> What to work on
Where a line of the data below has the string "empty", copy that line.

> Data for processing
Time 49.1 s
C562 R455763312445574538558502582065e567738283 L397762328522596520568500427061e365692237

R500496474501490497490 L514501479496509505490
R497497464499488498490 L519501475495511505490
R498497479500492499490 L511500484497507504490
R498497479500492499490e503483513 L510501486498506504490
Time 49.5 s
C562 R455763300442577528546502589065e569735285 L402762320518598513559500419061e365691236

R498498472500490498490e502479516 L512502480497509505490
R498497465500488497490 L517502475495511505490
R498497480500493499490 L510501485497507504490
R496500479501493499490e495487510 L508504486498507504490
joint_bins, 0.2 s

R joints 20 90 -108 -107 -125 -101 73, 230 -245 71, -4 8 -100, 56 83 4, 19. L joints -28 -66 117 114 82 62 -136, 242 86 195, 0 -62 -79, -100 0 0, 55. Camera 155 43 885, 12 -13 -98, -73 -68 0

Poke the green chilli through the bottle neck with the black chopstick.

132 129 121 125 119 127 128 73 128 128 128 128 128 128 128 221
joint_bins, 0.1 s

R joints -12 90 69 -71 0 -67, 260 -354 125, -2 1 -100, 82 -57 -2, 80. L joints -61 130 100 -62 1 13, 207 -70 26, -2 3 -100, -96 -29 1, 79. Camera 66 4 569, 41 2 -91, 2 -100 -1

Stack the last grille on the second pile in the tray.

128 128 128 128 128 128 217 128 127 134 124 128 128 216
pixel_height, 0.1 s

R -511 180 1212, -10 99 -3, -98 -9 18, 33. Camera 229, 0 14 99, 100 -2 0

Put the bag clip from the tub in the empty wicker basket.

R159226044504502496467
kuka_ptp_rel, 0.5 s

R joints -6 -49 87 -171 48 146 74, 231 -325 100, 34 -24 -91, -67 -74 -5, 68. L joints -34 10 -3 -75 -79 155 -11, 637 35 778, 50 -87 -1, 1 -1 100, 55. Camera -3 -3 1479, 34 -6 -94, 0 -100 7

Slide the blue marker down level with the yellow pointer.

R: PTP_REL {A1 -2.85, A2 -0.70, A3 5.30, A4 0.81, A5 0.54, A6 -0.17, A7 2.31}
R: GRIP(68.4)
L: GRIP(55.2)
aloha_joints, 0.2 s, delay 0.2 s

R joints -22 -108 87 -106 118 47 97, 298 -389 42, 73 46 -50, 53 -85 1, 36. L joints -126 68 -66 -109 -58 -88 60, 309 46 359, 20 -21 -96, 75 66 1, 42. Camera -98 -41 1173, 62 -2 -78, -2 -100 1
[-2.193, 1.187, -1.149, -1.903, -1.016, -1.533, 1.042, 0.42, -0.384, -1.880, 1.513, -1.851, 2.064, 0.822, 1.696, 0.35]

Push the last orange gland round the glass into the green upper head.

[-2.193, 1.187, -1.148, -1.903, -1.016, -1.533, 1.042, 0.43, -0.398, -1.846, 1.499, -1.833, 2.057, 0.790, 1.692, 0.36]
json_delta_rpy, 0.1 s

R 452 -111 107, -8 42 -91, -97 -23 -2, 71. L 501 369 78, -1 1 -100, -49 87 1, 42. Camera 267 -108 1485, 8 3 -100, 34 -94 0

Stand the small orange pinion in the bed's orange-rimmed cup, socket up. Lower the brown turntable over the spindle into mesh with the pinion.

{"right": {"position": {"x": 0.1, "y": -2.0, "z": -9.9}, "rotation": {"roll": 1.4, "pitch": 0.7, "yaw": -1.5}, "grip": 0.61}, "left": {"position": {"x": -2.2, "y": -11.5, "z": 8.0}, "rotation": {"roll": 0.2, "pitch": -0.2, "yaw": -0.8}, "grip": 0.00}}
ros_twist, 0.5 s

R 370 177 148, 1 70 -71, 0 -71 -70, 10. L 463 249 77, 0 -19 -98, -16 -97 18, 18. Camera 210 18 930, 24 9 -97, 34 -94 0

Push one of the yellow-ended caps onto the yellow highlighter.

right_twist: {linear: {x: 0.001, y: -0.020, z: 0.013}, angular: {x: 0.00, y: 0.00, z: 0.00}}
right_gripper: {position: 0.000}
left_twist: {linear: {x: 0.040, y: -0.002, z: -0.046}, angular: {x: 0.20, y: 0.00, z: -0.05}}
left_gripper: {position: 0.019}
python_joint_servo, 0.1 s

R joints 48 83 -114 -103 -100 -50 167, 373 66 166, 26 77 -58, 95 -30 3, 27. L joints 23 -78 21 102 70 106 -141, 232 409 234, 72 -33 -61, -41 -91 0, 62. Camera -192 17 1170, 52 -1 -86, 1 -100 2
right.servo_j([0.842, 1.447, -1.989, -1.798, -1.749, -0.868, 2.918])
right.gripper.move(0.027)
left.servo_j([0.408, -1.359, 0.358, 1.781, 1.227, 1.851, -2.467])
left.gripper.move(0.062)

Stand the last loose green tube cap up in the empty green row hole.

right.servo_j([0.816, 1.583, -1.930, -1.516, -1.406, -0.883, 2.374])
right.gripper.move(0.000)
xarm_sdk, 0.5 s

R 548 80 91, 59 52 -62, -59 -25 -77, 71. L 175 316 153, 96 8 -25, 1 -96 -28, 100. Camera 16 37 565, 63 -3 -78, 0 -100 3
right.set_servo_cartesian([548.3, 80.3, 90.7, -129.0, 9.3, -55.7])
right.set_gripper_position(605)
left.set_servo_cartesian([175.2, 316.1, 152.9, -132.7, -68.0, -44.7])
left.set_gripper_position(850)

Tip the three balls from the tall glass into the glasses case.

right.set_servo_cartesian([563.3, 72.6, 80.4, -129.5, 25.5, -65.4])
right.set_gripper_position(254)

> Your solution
Put the bag clip from the tub in the empty wicker basket.
Stand the last loose green tube cap up in the empty green row hole.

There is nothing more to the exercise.